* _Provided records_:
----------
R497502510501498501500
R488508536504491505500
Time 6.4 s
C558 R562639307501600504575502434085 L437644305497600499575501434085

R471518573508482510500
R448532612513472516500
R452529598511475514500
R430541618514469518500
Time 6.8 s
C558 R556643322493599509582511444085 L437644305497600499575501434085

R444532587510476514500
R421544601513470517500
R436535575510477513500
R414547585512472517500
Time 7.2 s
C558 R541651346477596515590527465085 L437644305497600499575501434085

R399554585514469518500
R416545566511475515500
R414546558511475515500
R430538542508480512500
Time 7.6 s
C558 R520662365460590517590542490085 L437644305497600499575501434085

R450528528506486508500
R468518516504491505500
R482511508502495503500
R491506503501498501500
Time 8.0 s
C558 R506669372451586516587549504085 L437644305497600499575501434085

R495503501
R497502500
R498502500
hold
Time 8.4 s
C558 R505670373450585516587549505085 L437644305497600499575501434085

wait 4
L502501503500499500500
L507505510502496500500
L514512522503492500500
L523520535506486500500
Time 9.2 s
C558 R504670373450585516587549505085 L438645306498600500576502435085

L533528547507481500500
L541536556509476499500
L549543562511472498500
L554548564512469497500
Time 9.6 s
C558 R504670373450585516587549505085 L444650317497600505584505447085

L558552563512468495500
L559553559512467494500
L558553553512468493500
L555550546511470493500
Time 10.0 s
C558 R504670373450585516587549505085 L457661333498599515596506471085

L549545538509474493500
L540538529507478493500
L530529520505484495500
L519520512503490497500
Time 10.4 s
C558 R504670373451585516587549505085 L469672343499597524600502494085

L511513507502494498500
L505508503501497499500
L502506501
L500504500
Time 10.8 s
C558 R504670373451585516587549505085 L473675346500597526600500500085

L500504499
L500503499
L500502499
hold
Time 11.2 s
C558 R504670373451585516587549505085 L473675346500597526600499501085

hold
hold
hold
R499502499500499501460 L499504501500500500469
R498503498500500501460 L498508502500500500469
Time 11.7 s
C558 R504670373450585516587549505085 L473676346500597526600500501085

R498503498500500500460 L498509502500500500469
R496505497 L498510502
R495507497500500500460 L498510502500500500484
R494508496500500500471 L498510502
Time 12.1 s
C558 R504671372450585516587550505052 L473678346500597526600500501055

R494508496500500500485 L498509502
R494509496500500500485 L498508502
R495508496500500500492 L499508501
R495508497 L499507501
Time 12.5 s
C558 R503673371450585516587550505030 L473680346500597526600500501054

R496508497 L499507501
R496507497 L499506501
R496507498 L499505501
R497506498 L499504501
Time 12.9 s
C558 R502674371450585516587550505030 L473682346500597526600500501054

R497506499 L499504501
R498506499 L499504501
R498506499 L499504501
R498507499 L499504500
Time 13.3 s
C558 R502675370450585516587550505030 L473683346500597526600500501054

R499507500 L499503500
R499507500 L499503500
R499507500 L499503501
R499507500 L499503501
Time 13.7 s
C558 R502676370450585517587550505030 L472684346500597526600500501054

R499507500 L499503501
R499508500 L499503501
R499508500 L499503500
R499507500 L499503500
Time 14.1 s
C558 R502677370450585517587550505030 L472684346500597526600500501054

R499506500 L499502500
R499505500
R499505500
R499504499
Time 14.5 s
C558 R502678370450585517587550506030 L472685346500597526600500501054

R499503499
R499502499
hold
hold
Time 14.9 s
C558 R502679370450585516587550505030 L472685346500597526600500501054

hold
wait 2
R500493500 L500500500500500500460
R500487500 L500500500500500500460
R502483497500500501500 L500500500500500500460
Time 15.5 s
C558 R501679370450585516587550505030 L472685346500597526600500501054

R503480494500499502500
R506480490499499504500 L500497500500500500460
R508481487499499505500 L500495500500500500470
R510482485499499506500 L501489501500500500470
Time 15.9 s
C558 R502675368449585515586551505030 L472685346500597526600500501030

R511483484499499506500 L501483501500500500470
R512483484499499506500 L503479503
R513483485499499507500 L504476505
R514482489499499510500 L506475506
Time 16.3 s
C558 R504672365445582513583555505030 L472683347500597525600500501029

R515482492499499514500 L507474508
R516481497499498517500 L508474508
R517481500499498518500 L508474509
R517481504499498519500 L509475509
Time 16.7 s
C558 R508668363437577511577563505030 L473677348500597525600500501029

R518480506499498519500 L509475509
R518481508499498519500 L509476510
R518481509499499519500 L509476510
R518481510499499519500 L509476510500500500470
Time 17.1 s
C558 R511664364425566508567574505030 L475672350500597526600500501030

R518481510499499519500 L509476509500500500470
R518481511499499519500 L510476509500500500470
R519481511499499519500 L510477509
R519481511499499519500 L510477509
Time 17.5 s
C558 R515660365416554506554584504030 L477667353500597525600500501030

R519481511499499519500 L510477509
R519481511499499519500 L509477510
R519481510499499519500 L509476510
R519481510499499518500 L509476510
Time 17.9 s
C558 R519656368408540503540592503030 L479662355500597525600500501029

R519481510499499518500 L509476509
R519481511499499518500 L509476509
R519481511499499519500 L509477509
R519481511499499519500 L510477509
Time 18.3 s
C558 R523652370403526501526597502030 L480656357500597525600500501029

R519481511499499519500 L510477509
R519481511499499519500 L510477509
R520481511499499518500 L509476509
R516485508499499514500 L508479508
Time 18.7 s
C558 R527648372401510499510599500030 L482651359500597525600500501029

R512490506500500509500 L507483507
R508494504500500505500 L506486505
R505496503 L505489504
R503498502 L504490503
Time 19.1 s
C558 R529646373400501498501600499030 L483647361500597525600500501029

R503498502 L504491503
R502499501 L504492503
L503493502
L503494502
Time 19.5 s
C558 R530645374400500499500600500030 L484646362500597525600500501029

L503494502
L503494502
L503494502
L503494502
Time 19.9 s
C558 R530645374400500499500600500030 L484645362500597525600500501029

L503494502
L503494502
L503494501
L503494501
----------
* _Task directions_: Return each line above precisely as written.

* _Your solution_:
R497502510501498501500
R488508536504491505500
Time 6.4 s
C558 R562639307501600504575502434085 L437644305497600499575501434085

R471518573508482510500
R448532612513472516500
R452529598511475514500
R430541618514469518500
Time 6.8 s
C558 R556643322493599509582511444085 L437644305497600499575501434085

R444532587510476514500
R421544601513470517500
R436535575510477513500
R414547585512472517500
Time 7.2 s
C558 R541651346477596515590527465085 L437644305497600499575501434085

R399554585514469518500
R416545566511475515500
R414546558511475515500
R430538542508480512500
Time 7.6 s
C558 R520662365460590517590542490085 L437644305497600499575501434085

R450528528506486508500
R468518516504491505500
R482511508502495503500
R491506503501498501500
Time 8.0 s
C558 R506669372451586516587549504085 L437644305497600499575501434085

R495503501
R497502500
R498502500
hold
Time 8.4 s
C558 R505670373450585516587549505085 L437644305497600499575501434085

wait 4
L502501503500499500500
L507505510502496500500
L514512522503492500500
L523520535506486500500
Time 9.2 s
C558 R504670373450585516587549505085 L438645306498600500576502435085

L533528547507481500500
L541536556509476499500
L549543562511472498500
L554548564512469497500
Time 9.6 s
C558 R504670373450585516587549505085 L444650317497600505584505447085

L558552563512468495500
L559553559512467494500
L558553553512468493500
L555550546511470493500
Time 10.0 s
C558 R504670373450585516587549505085 L457661333498599515596506471085

L549545538509474493500
L540538529507478493500
L530529520505484495500
L519520512503490497500
Time 10.4 s
C558 R504670373451585516587549505085 L469672343499597524600502494085

L511513507502494498500
L505508503501497499500
L502506501
L500504500
Time 10.8 s
C558 R504670373451585516587549505085 L473675346500597526600500500085

L500504499
L500503499
L500502499
hold
Time 11.2 s
C558 R504670373451585516587549505085 L473675346500597526600499501085

hold
hold
hold
R499502499500499501460 L499504501500500500469
R498503498500500501460 L498508502500500500469
Time 11.7 s
C558 R504670373450585516587549505085 L473676346500597526600500501085

R498503498500500500460 L498509502500500500469
R496505497 L498510502
R495507497500500500460 L498510502500500500484
R494508496500500500471 L498510502
Time 12.1 s
C558 R504671372450585516587550505052 L473678346500597526600500501055

R494508496500500500485 L498509502
R494509496500500500485 L498508502
R495508496500500500492 L499508501
R495508497 L499507501
Time 12.5 s
C558 R503673371450585516587550505030 L473680346500597526600500501054

R496508497 L499507501
R496507497 L499506501
R496507498 L499505501
R497506498 L499504501
Time 12.9 s
C558 R502674371450585516587550505030 L473682346500597526600500501054

R497506499 L499504501
R498506499 L499504501
R498506499 L499504501
R498507499 L499504500
Time 13.3 s
C558 R502675370450585516587550505030 L473683346500597526600500501054

R499507500 L499503500
R499507500 L499503500
R499507500 L499503501
R499507500 L499503501
Time 13.7 s
C558 R502676370450585517587550505030 L472684346500597526600500501054

R499507500 L499503501
R499508500 L499503501
R499508500 L499503500
R499507500 L499503500
Time 14.1 s
C558 R502677370450585517587550505030 L472684346500597526600500501054

R499506500 L499502500
R499505500
R499505500
R499504499
Time 14.5 s
C558 R502678370450585517587550506030 L472685346500597526600500501054

R499503499
R499502499
hold
hold
Time 14.9 s
C558 R502679370450585516587550505030 L472685346500597526600500501054

hold
wait 2
R500493500 L500500500500500500460
R500487500 L500500500500500500460
R502483497500500501500 L500500500500500500460
Time 15.5 s
C558 R501679370450585516587550505030 L472685346500597526600500501054

R503480494500499502500
R506480490499499504500 L500497500500500500460
R508481487499499505500 L500495500500500500470
R510482485499499506500 L501489501500500500470
Time 15.9 s
C558 R502675368449585515586551505030 L472685346500597526600500501030

R511483484499499506500 L501483501500500500470
R512483484499499506500 L503479503
R513483485499499507500 L504476505
R514482489499499510500 L506475506
Time 16.3 s
C558 R504672365445582513583555505030 L472683347500597525600500501029

R515482492499499514500 L507474508
R516481497499498517500 L508474508
R517481500499498518500 L508474509
R517481504499498519500 L509475509
Time 16.7 s
C558 R508668363437577511577563505030 L473677348500597525600500501029

R518480506499498519500 L509475509
R518481508499498519500 L509476510
R518481509499499519500 L509476510
R518481510499499519500 L509476510500500500470
Time 17.1 s
C558 R511664364425566508567574505030 L475672350500597526600500501030

R518481510499499519500 L509476509500500500470
R518481511499499519500 L510476509500500500470
R519481511499499519500 L510477509
R519481511499499519500 L510477509
Time 17.5 s
C558 R515660365416554506554584504030 L477667353500597525600500501030

R519481511499499519500 L510477509
R519481511499499519500 L509477510
R519481510499499519500 L509476510
R519481510499499518500 L509476510
Time 17.9 s
C558 R519656368408540503540592503030 L479662355500597525600500501029

R519481510499499518500 L509476509
R519481511499499518500 L509476509
R519481511499499519500 L509477509
R519481511499499519500 L510477509
Time 18.3 s
C558 R523652370403526501526597502030 L480656357500597525600500501029

R519481511499499519500 L510477509
R519481511499499519500 L510477509
R520481511499499518500 L509476509
R516485508499499514500 L508479508
Time 18.7 s
C558 R527648372401510499510599500030 L482651359500597525600500501029

R512490506500500509500 L507483507
R508494504500500505500 L506486505
R505496503 L505489504
R503498502 L504490503
Time 19.1 s
C558 R529646373400501498501600499030 L483647361500597525600500501029

R503498502 L504491503
R502499501 L504492503
L503493502
L503494502
Time 19.5 s
C558 R530645374400500499500600500030 L484646362500597525600500501029

L503494502
L503494502
L503494502
L503494502
Time 19.9 s
C558 R530645374400500499500600500030 L484645362500597525600500501029

L503494502
L503494502
L503494501
L503494501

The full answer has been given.